I also don’t typically recommend using it in open country, whether for mule deer or for whitetails in big agriculture. Yeah, I know, with today’s dial-up scopes, trajectory is just a number. Still, when a big buck appears at a reasonable range, there isn’t always time to use the rangefinder or to fiddle with the scope turret. In open country, I want a cartridge that will shoot flat enough that I can quickly get steady and shoot.

That eliminates most of my favorite whitetail cartridges. I still don’t think full-up magnum power is essential, and I’m not certain .30 calibers are needed. For sure, the fastest 7mms and .30s work like gangbusters, but they get into recoil issues for many. The extra-heavy, low-drag bullets, though nice at extreme range, aren’t necessary for deer (and they kick more). I’m loving the 7 PRC and have taken a few nice bucks with it. But unless the country is really open, and it’s loaded with the heavy bullets it was designed for, I think of it as better for elk than deer.

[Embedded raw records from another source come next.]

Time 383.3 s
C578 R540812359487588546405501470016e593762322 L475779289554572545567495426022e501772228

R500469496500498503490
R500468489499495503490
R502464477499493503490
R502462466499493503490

Which brings us full circle to the .270 Win. and to the .264 Win. Mag. of my youth. No, I’m not trying to resurrect the near-obsolete .264, although I still have one and still love it. Instead, for open-country deer, think about modern, fast 6.5mms: 6.5-284 Norma, 6.5 PRC, 6.5 RPM. All in modern case designs, they possess the same ballistics as the old .264. With bullets in the 140-grain class, they are about 300 feet per second (fps) faster than the 6.5 Creedmoor, delivering more energy farther downrange. Because of modest bullet weight and small diameter, I don’t think of any of them as ideal for elk. They are, however, awesome for any deer that walks—at any reasonable range.